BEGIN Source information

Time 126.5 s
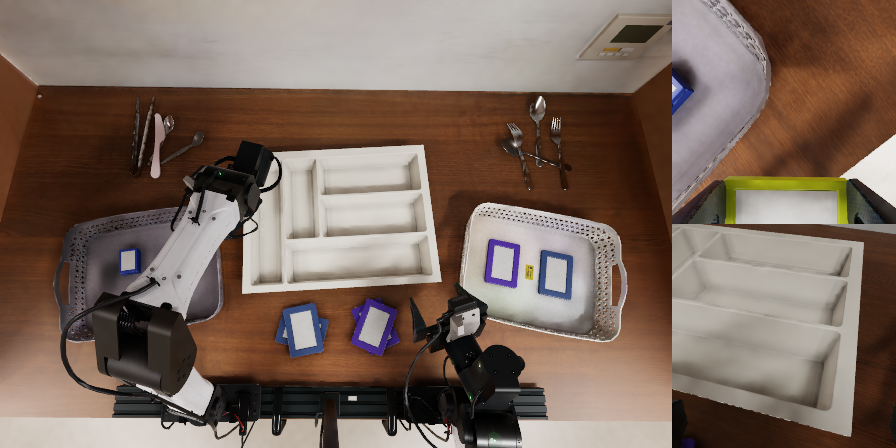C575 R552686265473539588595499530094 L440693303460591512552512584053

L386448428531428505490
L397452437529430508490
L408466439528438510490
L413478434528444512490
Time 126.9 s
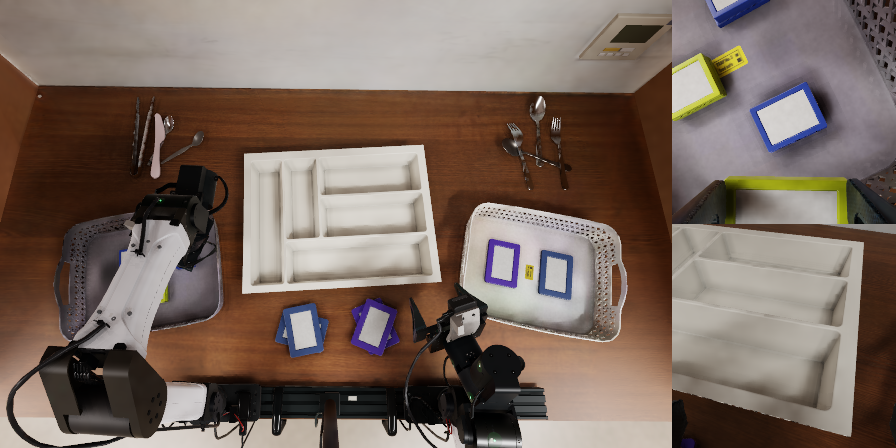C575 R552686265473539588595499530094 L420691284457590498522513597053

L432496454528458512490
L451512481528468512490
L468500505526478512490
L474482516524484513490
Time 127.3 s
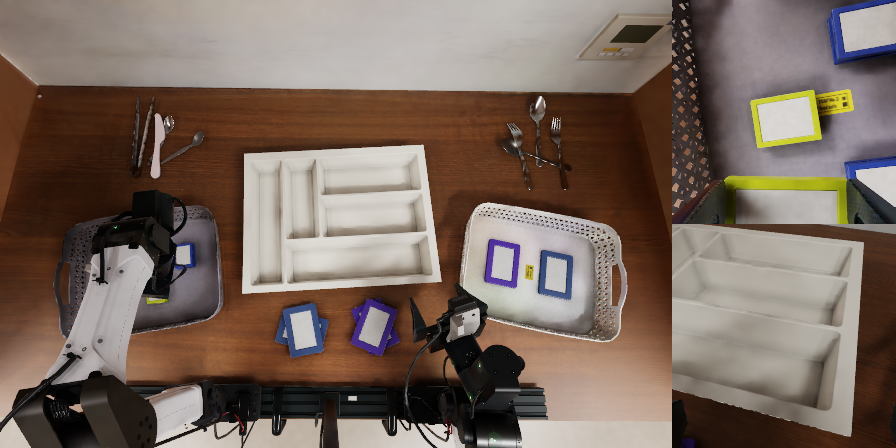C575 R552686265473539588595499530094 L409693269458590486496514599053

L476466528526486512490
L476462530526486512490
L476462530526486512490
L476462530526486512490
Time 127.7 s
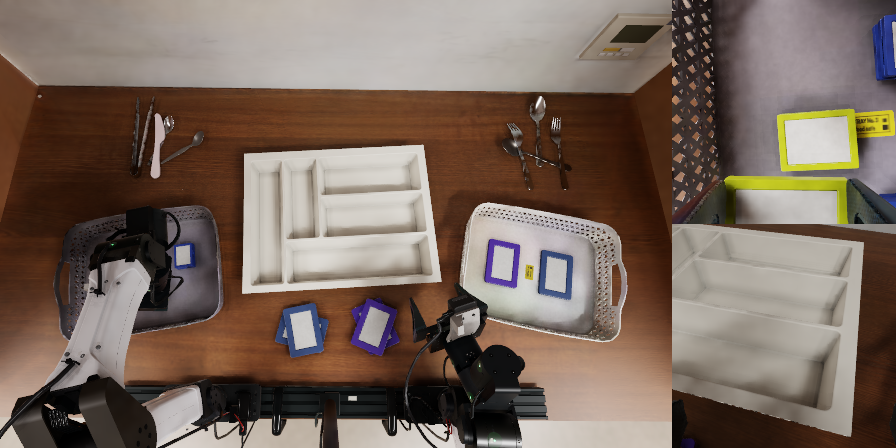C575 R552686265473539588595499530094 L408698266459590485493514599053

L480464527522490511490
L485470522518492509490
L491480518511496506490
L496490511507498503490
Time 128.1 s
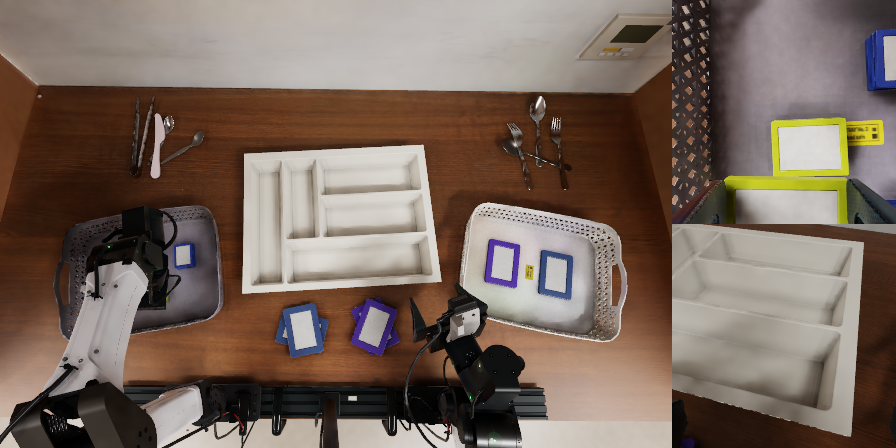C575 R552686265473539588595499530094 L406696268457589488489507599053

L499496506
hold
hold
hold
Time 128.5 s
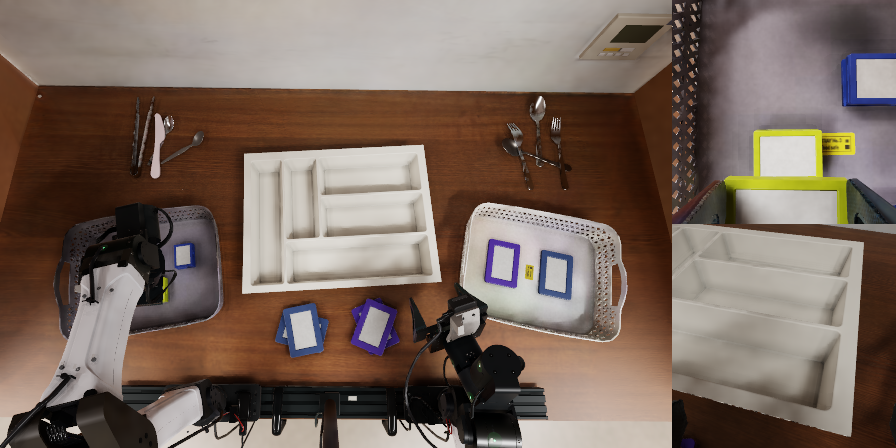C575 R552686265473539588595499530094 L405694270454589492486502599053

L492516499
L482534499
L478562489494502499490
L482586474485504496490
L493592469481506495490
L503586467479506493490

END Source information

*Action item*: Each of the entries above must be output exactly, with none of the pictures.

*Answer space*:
Time 126.5 s
C575 R552686265473539588595499530094 L440693303460591512552512584053

L386448428531428505490
L397452437529430508490
L408466439528438510490
L413478434528444512490
Time 126.9 s
C575 R552686265473539588595499530094 L420691284457590498522513597053

L432496454528458512490
L451512481528468512490
L468500505526478512490
L474482516524484513490
Time 127.3 s
C575 R552686265473539588595499530094 L409693269458590486496514599053

L476466528526486512490
L476462530526486512490
L476462530526486512490
L476462530526486512490
Time 127.7 s
C575 R552686265473539588595499530094 L408698266459590485493514599053

L480464527522490511490
L485470522518492509490
L491480518511496506490
L496490511507498503490
Time 128.1 s
C575 R552686265473539588595499530094 L406696268457589488489507599053

L499496506
hold
hold
hold
Time 128.5 s
C575 R552686265473539588595499530094 L405694270454589492486502599053

L492516499
L482534499
L478562489494502499490
L482586474485504496490
L493592469481506495490
L503586467479506493490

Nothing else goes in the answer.